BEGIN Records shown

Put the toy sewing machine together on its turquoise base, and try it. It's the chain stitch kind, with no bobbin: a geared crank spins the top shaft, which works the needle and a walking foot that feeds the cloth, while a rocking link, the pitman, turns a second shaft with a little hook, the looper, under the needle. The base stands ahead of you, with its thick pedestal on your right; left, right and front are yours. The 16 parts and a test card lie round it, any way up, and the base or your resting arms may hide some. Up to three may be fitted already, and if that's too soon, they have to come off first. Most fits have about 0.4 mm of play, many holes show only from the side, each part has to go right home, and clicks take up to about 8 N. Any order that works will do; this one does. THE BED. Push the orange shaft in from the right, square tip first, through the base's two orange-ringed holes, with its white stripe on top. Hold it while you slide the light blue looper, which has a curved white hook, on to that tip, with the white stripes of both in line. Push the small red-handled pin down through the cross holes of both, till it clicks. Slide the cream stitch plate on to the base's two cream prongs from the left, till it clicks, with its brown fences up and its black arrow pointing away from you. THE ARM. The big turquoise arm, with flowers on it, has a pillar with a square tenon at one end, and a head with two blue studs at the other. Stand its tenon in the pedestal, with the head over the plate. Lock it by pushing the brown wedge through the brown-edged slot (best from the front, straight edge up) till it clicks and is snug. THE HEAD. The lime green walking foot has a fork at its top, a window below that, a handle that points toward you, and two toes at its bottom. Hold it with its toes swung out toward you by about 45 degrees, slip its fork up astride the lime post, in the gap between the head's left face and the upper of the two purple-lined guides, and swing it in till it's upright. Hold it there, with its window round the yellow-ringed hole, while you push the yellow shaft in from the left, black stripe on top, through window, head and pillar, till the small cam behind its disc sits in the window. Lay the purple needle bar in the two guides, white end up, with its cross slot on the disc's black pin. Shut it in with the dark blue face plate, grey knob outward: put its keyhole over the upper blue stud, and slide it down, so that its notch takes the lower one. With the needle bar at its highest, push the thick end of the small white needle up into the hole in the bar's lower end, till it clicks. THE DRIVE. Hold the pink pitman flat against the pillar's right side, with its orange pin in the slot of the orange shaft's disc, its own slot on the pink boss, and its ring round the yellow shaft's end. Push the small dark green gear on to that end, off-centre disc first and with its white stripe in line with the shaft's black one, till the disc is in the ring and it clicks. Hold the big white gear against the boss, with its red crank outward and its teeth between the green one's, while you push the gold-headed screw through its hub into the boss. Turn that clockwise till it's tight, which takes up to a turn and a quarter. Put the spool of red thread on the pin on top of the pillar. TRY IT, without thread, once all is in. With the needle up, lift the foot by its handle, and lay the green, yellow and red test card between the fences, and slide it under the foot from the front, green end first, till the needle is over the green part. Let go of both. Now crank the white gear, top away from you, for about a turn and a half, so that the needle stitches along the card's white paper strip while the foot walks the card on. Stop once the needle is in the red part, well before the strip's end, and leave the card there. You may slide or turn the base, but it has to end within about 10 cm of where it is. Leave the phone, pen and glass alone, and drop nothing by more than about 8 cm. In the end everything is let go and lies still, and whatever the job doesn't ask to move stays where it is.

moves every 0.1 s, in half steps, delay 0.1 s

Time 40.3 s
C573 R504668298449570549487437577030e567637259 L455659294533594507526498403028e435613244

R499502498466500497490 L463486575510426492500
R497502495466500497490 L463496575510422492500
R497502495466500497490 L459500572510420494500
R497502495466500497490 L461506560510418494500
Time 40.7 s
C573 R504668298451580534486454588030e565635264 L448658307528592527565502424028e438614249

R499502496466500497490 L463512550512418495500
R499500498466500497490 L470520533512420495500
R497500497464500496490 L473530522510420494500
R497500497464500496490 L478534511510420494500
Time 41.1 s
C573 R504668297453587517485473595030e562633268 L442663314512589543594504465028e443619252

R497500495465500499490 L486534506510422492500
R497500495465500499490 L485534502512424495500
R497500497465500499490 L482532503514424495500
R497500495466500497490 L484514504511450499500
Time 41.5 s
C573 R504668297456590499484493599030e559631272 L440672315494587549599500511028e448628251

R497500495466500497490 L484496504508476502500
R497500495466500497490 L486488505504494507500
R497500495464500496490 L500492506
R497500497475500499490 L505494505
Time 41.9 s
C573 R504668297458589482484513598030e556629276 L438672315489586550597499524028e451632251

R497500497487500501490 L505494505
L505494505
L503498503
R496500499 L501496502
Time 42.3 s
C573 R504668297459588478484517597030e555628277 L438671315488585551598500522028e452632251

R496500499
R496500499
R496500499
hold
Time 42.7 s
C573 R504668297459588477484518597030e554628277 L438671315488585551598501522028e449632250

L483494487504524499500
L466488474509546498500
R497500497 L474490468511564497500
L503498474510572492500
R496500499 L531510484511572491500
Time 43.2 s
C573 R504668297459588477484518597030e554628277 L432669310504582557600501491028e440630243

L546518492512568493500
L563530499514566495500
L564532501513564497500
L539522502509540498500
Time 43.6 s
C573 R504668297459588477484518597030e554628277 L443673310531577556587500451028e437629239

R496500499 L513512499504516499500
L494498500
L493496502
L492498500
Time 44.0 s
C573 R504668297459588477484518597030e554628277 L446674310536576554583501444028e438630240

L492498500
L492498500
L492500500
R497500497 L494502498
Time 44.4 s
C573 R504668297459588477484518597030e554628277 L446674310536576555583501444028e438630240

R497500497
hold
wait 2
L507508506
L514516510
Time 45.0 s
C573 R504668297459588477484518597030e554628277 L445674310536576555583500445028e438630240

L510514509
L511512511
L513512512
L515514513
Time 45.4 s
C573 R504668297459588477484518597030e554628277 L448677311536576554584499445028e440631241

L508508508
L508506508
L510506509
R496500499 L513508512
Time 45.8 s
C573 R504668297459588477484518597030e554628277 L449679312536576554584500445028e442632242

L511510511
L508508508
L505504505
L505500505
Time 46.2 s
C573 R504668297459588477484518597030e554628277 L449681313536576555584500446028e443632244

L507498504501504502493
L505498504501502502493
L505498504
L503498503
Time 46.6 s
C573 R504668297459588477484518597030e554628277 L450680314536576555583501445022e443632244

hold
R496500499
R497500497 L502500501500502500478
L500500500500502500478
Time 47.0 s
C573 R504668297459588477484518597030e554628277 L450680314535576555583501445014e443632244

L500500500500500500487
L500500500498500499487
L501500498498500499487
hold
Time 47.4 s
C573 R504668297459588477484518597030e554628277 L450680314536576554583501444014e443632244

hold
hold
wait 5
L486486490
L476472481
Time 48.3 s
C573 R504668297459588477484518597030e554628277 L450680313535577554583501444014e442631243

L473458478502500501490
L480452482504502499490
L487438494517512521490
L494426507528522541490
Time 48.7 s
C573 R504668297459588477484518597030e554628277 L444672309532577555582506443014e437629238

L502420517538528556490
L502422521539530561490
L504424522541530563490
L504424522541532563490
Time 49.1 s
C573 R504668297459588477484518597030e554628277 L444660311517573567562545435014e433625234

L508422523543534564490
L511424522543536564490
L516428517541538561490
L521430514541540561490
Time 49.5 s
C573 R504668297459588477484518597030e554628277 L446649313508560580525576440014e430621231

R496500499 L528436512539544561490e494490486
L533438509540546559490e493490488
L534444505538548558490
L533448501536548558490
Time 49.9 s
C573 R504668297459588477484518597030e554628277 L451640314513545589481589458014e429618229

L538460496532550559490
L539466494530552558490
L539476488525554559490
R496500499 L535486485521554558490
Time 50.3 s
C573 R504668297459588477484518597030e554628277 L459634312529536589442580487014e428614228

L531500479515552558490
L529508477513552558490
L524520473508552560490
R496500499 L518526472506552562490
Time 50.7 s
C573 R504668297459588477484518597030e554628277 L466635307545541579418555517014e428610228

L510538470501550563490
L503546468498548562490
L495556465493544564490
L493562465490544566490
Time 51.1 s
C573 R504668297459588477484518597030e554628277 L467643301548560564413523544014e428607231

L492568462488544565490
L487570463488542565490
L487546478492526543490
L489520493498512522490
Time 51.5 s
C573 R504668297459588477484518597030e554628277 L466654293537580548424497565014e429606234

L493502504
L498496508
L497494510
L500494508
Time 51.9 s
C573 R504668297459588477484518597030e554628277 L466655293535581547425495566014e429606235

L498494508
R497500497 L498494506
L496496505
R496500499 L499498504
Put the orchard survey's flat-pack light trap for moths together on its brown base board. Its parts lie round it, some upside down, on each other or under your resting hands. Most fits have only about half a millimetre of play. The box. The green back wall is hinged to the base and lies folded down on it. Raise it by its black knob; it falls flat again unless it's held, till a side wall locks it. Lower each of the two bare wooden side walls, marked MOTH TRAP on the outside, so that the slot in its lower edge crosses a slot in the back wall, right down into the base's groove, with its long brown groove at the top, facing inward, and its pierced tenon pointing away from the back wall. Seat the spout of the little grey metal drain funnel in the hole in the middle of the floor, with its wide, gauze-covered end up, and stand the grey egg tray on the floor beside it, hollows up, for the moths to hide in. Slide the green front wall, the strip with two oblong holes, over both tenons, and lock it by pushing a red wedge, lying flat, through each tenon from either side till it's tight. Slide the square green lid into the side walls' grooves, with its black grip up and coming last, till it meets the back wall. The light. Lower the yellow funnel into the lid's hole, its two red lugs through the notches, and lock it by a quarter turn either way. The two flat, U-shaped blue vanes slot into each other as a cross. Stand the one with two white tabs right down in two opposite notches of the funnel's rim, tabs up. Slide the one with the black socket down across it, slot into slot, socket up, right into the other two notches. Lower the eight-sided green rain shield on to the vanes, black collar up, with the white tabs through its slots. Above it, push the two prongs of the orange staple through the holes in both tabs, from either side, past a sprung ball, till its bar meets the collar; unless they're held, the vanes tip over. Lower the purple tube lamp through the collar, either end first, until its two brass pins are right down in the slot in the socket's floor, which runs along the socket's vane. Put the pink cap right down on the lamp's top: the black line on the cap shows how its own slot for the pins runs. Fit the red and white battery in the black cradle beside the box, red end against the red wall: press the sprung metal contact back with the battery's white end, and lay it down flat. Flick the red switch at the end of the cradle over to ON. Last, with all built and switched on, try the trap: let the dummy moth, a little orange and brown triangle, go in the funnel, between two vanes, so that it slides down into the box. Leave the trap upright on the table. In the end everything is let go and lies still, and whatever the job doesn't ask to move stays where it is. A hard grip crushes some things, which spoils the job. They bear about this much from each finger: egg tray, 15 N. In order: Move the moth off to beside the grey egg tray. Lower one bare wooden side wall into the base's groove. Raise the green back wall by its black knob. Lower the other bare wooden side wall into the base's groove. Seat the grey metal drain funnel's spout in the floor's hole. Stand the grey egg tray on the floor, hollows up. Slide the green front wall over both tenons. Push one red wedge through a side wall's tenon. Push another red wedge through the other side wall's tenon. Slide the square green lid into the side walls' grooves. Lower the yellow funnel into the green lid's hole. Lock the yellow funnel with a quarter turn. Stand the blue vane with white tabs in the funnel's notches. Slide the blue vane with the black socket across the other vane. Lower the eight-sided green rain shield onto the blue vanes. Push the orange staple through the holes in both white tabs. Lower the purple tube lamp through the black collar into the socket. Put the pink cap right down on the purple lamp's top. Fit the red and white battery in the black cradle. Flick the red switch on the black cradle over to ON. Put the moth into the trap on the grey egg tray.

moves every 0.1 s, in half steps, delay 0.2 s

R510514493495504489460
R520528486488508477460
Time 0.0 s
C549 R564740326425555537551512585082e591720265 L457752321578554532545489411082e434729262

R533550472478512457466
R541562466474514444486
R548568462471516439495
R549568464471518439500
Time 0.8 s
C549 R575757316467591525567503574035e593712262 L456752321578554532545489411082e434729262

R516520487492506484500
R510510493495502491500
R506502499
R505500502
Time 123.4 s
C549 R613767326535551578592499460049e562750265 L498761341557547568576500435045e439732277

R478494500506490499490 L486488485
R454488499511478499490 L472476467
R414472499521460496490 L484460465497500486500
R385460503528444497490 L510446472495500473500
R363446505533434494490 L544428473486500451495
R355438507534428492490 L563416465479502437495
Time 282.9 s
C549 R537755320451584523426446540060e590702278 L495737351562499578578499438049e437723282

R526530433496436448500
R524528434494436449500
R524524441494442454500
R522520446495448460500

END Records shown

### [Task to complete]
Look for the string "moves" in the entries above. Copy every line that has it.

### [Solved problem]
moves every 0.1 s, in half steps, delay 0.1 s
moves every 0.1 s, in half steps, delay 0.2 s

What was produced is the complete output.